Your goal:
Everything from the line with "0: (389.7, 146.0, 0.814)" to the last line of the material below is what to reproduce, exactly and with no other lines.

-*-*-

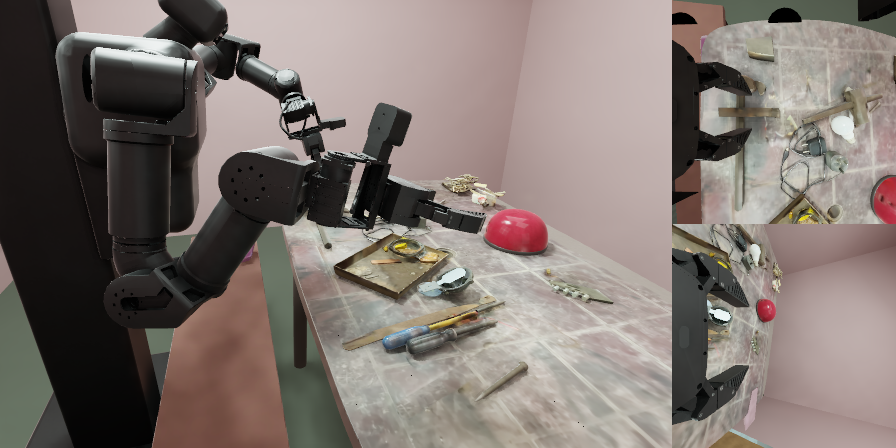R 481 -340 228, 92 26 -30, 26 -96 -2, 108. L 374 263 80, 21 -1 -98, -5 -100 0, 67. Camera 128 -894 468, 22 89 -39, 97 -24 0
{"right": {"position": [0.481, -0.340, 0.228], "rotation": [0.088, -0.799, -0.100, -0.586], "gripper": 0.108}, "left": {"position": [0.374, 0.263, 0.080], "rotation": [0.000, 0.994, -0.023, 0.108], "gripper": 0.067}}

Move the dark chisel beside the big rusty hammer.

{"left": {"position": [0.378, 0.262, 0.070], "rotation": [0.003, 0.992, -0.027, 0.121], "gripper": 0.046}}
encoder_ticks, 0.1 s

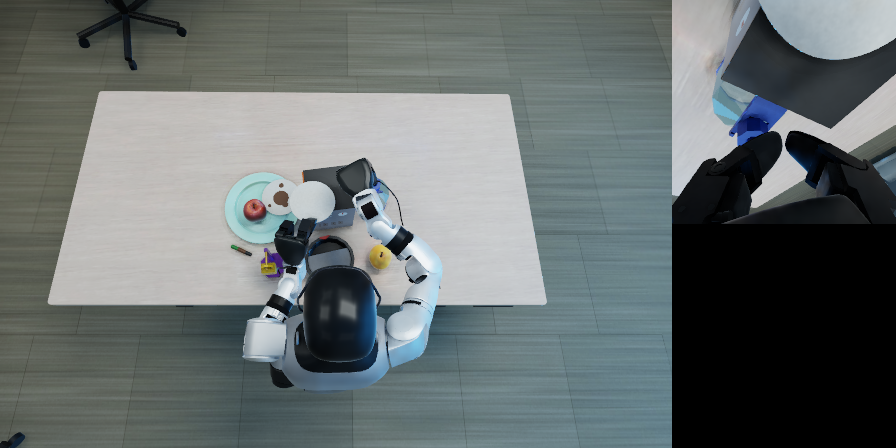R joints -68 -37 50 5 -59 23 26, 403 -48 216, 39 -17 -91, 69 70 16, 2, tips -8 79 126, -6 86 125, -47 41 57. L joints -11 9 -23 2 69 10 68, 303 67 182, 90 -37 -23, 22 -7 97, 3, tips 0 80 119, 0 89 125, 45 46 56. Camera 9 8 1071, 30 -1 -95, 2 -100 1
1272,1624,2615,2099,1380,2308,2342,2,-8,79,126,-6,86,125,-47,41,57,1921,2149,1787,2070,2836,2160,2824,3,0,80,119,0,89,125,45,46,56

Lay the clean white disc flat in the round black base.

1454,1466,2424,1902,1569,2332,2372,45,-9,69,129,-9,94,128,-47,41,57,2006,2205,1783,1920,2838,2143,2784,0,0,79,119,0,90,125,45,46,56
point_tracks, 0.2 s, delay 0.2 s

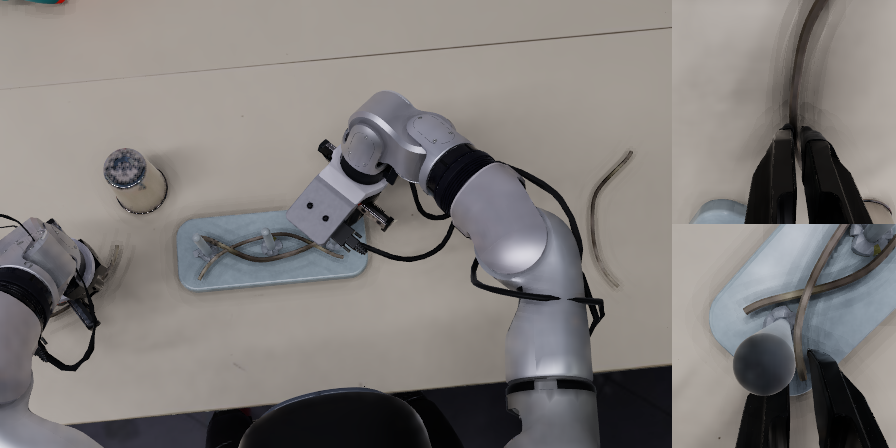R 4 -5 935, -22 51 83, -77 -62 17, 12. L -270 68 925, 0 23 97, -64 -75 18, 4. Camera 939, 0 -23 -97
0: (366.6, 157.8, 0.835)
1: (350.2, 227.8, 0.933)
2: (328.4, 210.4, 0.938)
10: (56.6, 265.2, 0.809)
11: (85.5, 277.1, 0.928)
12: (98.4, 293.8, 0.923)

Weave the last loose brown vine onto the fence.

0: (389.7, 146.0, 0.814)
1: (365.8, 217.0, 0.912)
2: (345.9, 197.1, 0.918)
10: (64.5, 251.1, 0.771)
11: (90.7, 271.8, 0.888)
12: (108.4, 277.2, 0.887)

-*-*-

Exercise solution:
0: (389.7, 146.0, 0.814)
1: (365.8, 217.0, 0.912)
2: (345.9, 197.1, 0.918)
10: (64.5, 251.1, 0.771)
11: (90.7, 271.8, 0.888)
12: (108.4, 277.2, 0.887)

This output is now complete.